W ostatnim czasie głośnym echem odbiły się cła nałożone przez Unie Europejską na chińskich producentów aut elektrycznych. „Tymczasowe” cło na BEV-y z Chin będzie wynosiło 21 proc., ale niektóre marki będą objęte o wiele wyższymi opłatami (do niemal 40 proc.). Ma to przynieść Unii ponad dwa miliardy euro rocznie, chroniąc jednocześnie miejscowych producentów. Czy jest jednak przed czym, skoro na przykład w Polsce mało kto kojarzy marki z Państwa Środka?
Obawy o jakość i bezpieczeństwo
Chińskie samochody, takie jak te produkowane przez MG, BYD czy Maxus, zyskują uznanie na rynkach zachodnich, w Polsce wciąż budzą nieufność. Marka „made in China” nadal kojarzy się nam z niską jakością i wątpliwościami co do trwałości i bezpieczeństwa.
Trzeba natomiast przyznać, że od kilku lat chińskie auta pojawiają się na naszym rynku z nowoczesną i konkurencyjną cenowo ofertą. Mimo to, wielu z nas wciąż podchodzi do nich z dużą rezerwą. Według raportu, dla prawie połowy Polaków brak zaufania do marki jest główną barierą przed zakupem chińskiego pojazdu. Do tego dochodzą obawy o jakość wykonania, dostępność części zamiennych oraz brak testów bezpieczeństwa europejskich instytucji. Takie bariery mogą wynikać z braku doświadczenia – aż 94 proc. badanych nigdy nie korzystało z chińskich aut.

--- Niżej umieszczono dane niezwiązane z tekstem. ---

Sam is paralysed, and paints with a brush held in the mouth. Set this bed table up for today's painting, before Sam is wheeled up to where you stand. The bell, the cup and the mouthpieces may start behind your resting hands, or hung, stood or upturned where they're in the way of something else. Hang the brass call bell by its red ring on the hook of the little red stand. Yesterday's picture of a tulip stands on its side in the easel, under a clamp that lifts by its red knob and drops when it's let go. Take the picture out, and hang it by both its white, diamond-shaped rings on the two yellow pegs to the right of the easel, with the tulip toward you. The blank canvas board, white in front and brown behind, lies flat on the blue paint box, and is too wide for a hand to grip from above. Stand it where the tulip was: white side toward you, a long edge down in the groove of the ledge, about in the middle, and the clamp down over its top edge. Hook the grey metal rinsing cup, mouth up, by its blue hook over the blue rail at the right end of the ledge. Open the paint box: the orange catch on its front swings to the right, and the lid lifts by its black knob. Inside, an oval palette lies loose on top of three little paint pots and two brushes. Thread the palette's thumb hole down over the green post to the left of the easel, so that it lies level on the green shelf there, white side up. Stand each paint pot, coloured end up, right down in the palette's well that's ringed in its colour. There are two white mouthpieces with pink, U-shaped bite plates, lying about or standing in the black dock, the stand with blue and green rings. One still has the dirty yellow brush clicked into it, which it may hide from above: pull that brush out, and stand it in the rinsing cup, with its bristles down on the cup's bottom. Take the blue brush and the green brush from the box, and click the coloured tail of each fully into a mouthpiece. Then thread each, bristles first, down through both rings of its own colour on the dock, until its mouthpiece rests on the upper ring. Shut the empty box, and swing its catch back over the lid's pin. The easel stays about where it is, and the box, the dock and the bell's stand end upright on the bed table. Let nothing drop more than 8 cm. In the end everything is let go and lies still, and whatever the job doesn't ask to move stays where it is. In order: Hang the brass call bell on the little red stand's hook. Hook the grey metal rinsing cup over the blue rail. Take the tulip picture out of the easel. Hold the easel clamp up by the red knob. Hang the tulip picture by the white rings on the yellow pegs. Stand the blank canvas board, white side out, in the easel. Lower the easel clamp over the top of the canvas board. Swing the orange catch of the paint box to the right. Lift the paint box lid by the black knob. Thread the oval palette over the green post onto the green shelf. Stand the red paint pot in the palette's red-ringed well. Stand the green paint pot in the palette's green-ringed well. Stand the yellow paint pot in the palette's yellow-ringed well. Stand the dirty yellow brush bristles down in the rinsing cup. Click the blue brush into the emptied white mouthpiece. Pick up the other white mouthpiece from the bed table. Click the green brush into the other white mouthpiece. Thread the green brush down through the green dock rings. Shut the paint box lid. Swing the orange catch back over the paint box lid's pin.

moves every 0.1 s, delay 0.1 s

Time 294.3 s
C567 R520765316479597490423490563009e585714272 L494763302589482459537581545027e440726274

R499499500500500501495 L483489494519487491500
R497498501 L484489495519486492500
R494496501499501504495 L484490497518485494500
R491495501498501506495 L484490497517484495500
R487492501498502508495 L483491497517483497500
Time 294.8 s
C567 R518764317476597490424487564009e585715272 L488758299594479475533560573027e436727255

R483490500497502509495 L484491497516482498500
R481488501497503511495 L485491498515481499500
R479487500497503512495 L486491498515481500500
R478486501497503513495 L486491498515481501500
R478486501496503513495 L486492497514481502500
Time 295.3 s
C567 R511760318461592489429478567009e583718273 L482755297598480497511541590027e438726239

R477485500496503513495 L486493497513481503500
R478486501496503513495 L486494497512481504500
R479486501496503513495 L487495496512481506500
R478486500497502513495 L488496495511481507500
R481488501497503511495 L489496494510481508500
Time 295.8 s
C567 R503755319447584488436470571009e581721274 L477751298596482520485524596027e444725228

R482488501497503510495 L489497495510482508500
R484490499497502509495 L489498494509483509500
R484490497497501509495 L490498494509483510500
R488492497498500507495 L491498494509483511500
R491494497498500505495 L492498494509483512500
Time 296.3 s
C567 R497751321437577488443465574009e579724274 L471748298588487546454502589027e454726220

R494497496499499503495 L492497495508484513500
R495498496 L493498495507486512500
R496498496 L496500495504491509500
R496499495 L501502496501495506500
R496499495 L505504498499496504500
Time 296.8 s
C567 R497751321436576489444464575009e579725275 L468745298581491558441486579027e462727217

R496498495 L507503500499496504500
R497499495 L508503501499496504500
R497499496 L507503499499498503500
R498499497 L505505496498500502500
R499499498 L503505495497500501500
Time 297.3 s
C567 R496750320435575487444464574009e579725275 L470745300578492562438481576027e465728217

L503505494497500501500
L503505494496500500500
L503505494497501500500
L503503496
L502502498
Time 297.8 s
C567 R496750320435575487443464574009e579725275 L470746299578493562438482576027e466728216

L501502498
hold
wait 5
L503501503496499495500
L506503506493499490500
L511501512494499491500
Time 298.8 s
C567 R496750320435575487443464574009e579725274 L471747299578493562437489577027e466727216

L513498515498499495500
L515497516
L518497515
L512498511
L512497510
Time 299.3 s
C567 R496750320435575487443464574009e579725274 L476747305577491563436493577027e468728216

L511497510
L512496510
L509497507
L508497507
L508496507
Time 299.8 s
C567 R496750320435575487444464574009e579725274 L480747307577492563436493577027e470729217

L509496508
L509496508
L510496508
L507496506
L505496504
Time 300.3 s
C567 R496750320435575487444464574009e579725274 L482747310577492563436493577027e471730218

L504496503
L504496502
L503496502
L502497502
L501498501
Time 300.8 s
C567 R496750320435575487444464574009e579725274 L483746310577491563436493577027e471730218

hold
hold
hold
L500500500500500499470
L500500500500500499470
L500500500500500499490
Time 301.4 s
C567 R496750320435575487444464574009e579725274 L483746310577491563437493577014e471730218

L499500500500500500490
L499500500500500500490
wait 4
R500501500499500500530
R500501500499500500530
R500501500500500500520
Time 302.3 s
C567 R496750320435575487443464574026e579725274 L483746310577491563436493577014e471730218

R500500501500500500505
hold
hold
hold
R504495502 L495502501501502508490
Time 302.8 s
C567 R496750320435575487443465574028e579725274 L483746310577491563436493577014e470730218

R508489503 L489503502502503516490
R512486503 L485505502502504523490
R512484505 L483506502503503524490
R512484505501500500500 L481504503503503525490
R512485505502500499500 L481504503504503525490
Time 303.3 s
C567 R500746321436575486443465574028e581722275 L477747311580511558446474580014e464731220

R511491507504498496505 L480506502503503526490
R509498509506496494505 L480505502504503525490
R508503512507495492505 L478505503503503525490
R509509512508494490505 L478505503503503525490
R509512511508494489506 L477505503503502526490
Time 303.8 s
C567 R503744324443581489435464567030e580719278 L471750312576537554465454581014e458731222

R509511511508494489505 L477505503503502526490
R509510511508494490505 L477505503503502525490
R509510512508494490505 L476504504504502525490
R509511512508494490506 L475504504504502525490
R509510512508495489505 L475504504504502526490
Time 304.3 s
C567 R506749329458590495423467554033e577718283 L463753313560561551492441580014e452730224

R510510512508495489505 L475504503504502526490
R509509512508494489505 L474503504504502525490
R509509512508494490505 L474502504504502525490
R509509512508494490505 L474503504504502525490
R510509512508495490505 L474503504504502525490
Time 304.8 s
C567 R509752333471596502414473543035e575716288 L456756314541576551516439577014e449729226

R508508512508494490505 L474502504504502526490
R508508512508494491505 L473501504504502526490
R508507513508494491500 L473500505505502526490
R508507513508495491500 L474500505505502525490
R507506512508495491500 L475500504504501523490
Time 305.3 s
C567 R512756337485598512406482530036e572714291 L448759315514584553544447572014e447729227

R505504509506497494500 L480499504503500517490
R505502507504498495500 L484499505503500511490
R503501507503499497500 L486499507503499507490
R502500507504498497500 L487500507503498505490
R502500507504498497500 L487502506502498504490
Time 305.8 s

Największą świadomość w zakresie chińskiej motoryzacji mają osoby w wieku 30‑39 lat, spośród których 44 proc. słyszało o chińskich markach, a prawie co dziesiąty miał takie auto. W starszych grupach wiekowych, 50‑59 oraz 60+, znajomość aut z Chin jest znacznie niższa, odpowiednio 17 proc. i 24 proc., a tylko 1 proc. osób powyżej 50. roku życia miało kiedykolwiek styczność z chińskim autem.
Kupią, jeśli będzie taniej
Mimo braku zaufania, nie jesteśmy całkiem przeciwni chińskim samochodom. Czterech na dziesięciu z nas rozważyłoby zakup chińskiego auta, jeśli jego cena byłaby o około 25‑30 proc. niższa niż preferowanego modelu wyprodukowanego chociażby w Europie. Najbardziej skłonni do takiej decyzji są młodzi respondenci w wieku 18‑29 lat (49 proc.) oraz osoby między 30 a 39 rokiem życia (46 proc.).
Być może już niedługo polscy kierowcy staną się jeszcze bardziej przychylni markom z Chin. Przecież to właśnie na bazie technologii tamtejszego koncernu Geely ma powstać nasza Izera. Zresztą Geely jest przecież właścicielem od ponad dekady szwedzkiej marki Volvo.
Na koniec jeszcze kilka ciekawostek dotyczących sposobu zakupu auta od Santander Consumer Multirent. W tej kwestii, najpopularniejszą metodą płatności dla jednej trzeciej Polaków jest gotówka. Kolejne 24 proc. wskazuje na kredyt bankowy lub oszczędności. Kredyt bankowy cieszy się największym powodzeniem wśród Polaków zarabiających między 4000 a 4999 zł netto – prawie jedna trzecia z nich wybrałaby właśnie tę opcję. Osoby zarabiające pomiędzy 3000 a 3999 zł netto oraz 5000 a 6999 zł netto najczęściej wskazują na gotówkę (odpowiednio 45 i 40 proc.). Zarabiający powyżej 7000 zł netto miesięcznie najchętniej kupiliby nowe auto ze swoich oszczędności (31 proc.). Z kolei osoby zarabiające do 1999 zł netto na miesiąc wybrałyby płatność gotówką (46 proc.) lub poprzez kredyt (36 proc.).